Once, on a road trip with friends from New York to California, I kept a list of every river and stream we crossed, starting with the Hudson.

After the Delaware and the Susquehanna, we found ourselves crossing the Cowpasture River and Salt Sulphur Springs, Clinch River and Bog Swan Creek, Poor Hollow, Rio Puerco, Cottonwood Wash and Moore Gulch. Though I probably dozed off and missed a few, and many remained unidentified by signs, by the end of the trip there were 113 on my list. If we couldn’t hear the sound of the water itself, the syllables of the names became a new way for me to chart this country.

I thought of this list recently, and the curious way we have of naming the features and events of the natural world. Maybe it’s a result of extreme weather patterns, but meteorologists seem to have developed a mania for naming storms — it is no longer simply hurricanes to which we assign names, but snowstorms and even ferocious rainstorms. Winter 2017 wasn’t especially severe, but here in the Northeast the craze for naming gave us Niko, Orson, Pluto and Stella. As well as the promise by the Weather Channel to name a storm next year after Stephen Colbert after he questioned the logic of this practice.

While it is hard not to admire the inventiveness of the meteorologists coming up with these names, it would likely be of greater benefit if we could find a similar pleasure in learning a few of the names that identify those features of the natural world we live with all the time. Which is to say, instead of making up new names, we might consider learning the names that already exist.

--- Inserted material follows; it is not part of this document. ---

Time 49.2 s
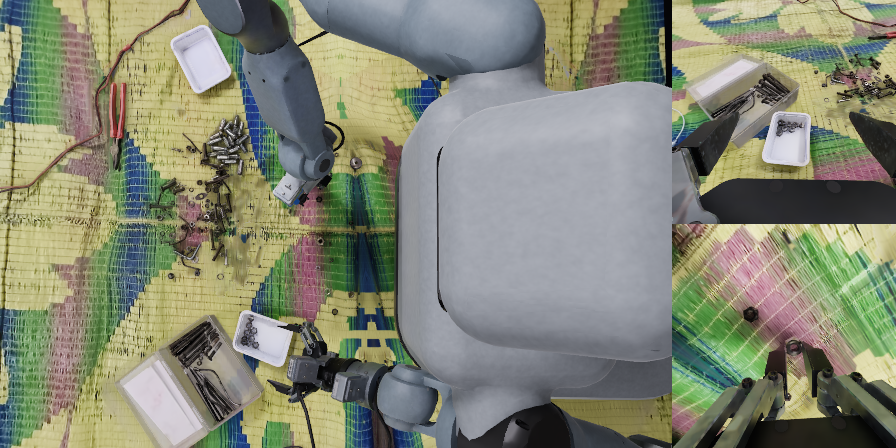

Names aren’t everything, of course. In a data-driven time, we should — and do — study river acidity, turbidity levels, disruptions in flow, velocity, levels of pollutants, water temperature. All of these help us to take measure of the health of our country’s waterways. But in matters of waterscape — and landscape, as well — I would suggest that the names are every bit as important as the numbers. Because as the British writer Robert Macfarlane writes, “Once a landscape goes undescribed and therefore unregarded, it becomes more vulnerable to unwise use or improper action.”

Giving something a name is the first step in taking care of it. Place names help us to attach landscape to history and region. And when it comes to the question of attachment, we are not just speaking of how names are attached to places, but how humans become attached to places.

In her recent biography of the poet Elizabeth Bishop, Megan Marshall quotes her late in her life: “I want now — now that it’s too late — to learn the name of everything.” And Bishop began to identify the names of Maine flowers: white clover, oxeye daisy, red clover, wild radish, beach pea, white rosa rugosa, fragrant bedstraw.

I revisit more names on my own list: Caney Fork River, Chief Creek, Dry Creek, Live Oak Draw, Fish Wash, Puckett Draw, Brazos River, Deadman Wash. As our trip took us west, and as the streams and creeks became washes and gulches, rios and draws, these names confirmed the abiding connection between language and landscape.

All are embedded in local history. Fish Wash and Cowpasture River evoke particular purposes — where fish were once ample and where a herd of stolen cows was supposedly abandoned after they grew tired. Caney Fork River in Tennessee was named for the cane breaks — a thicket of grasses — found on its banks.

The name of the Brazos River in Texas was derived from the Spanish Rio de los Brazos de Dios, meaning the “River of the Arms of God” — what the waterway appeared to be to early settlers in that parched part of the country. Other names likely evoke long gone residents, and if the facts of their lives are no longer known to us, conjecturing about them is almost as good. And Deadman Wash … well, I’m sure there’s a story there, too.

Another poet, Mary Oliver, says that devotion begins with attention. And part of paying attention to things, it seems to me, is knowing their names. At a time when funding for the Environmental Protection Agency and scientific research are under such threat and the regulation of environmental standards so compromised, perhaps we could make the effort to learn as many of the names of those places — and the trees, the rivers, the ranges, all the species that live there — as possible, before it’s too late.